The second innovation is deterministic execution. GPUs use hardware schedulers that dynamically manage instructions at runtime — deciding which threads run where, arbitrating memory access, handling cache misses. This creates unpredictable tail latency and jitter. Groq eliminates all of it. The compiler schedules every memory load, every operation, every packet transmission at compile time. No cache misses (no cache). No runtime decisions (no hardware autonomy).
The result? Groq demonstrations have produced 10,000 “thought tokens” in roughly two seconds. That’s the kind of speed that makes real-time AI agents — ones that reason, plan, and act autonomously — actually viable.
LPX: The New Rack-Scale Platform
Nvidia isn’t just slapping a Groq chip into a server. It’s building an entirely new rack-scale platform called LPX.
Initial LPX racks integrate 64 LPUs, packaged as 32 RealScale ASIC tiles. Groq’s RealScale network uses a direct, switch-less topology where each LPU connects directly to others in a dragonfly-plus design. Because each chip operates in a “plesiosynchronous” regime — where clock oscillators have small, predictable drift — the compiler precomputes packet timing for every transfer. The result: 576 LPUs operating as if they shared a single memory space.
Around GTC, Nvidia plans to introduce an enhanced version with 256 LPUs per rack — a fourfold increase. Paired with new 52-layer M9 Q-glass PCBs and larger on-chip memory, LPX will sit alongside Rubin GPUs as a complementary inference solution.
This is the key strategic signal. Nvidia isn’t replacing GPUs with LPUs. It’s creating a two-architecture strategy: GPUs for training, LPUs for low-latency inference. An admission that one chip can’t rule them all.
The Ripple Effects
Cloud providers like Amazon, Google, and Microsoft have all been developing custom inference chips (Inferentia, TPUs, Maia). Nvidia entering the dedicated inference market with Groq’s technology raises the stakes dramatically. If LPX delivers, those custom silicon investments get harder to justify.

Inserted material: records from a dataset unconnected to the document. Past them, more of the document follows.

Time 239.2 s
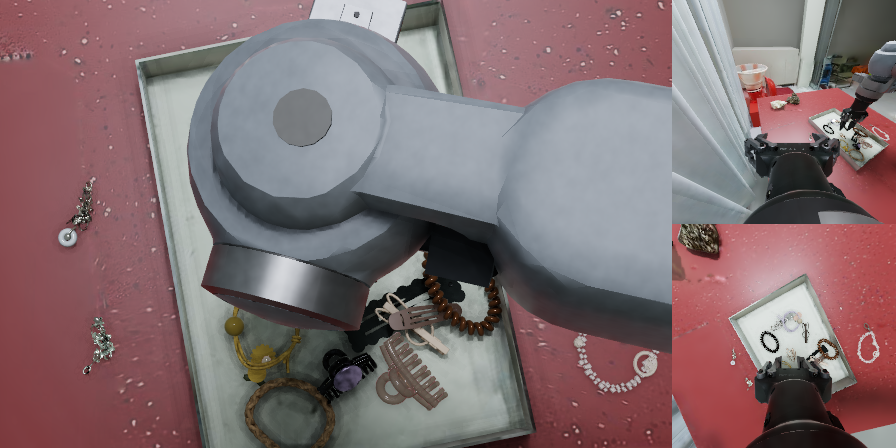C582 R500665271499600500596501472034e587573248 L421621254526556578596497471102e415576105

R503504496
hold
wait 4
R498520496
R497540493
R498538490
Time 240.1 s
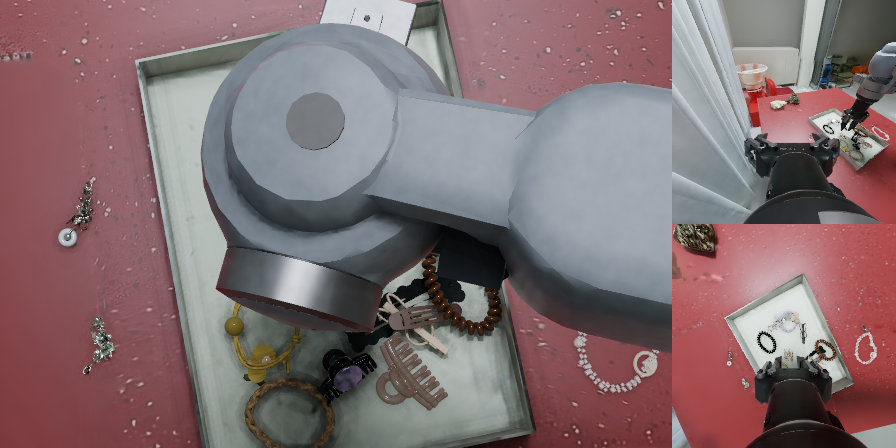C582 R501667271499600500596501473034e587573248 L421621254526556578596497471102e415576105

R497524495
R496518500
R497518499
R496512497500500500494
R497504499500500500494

Startups like Cerebras and SambaNova just lost competitive moat. Their pitch was “we do inference better than Nvidia.” Now Nvidia is coming for that market with a $20 billion technology acquisition and unmatched distribution.

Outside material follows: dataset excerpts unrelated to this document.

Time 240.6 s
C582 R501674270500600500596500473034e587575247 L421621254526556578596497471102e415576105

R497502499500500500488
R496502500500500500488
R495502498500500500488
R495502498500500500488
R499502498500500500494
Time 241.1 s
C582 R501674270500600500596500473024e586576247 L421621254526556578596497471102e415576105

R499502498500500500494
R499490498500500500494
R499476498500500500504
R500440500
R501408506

For anyone building with AI, more efficient inference means lower costs per query, faster response times, and viable always-on agents. If LPX delivers 10x the memory bandwidth at lower power, the economics of AI applications shift fundamentally.
For the energy conversation, a dedicated inference chip using less energy per token could ease the political and environmental pressure that’s been building around AI’s power consumption.
The Strategic Paradox
Let’s be honest about what Nvidia just did. It spent $20 billion to buy technology that proves its core product isn’t good enough for a growing market segment. That takes either remarkable strategic clarity — or a recognition that standing still means falling behind.

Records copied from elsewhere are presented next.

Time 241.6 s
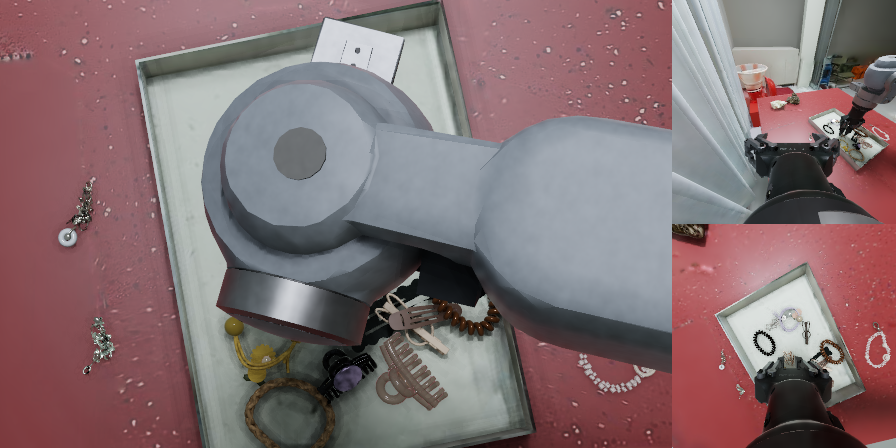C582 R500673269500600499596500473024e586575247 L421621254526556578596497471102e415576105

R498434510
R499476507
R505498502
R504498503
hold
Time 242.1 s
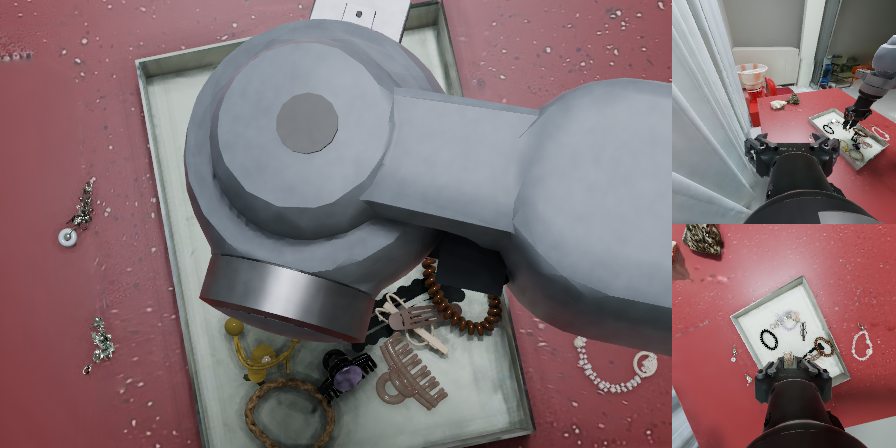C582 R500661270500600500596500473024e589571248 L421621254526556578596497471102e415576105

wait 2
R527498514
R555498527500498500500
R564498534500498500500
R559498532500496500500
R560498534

Analyst Holger Mueller of Constellation Research nailed it: at last year’s GTC, Huang positioned exploding inference demand as a GPU win. Now he’s conceding that a different architecture is needed.
The vulnerability is real. Nvidia is essentially validating what competitors have been saying for years — GPUs aren’t optimal for inference. LPX needs to be extraordinary out of the gate, or it risks confirming the narrative that specialized chips are the future and GPUs are yesterday’s architecture.
What to Watch March 16
When Huang takes the stage:
- Benchmarks: Did Nvidia improve Groq’s architecture, or just rebadge it?
- Pricing: LPX priced at GPU levels won’t disrupt anything. The cost-per-token story has to be dramatic.
- The Rubin relationship: How does LPX fit alongside Nvidia’s next-gen GPU architecture?
- OpenAI’s commitment: Reports say OpenAI is dedicating 3 GW of capacity to the new chip. What are they building with that kind of firepower?
The era of “GPUs for everything” is over. Nvidia just said so — with a $20 billion receipt to prove it.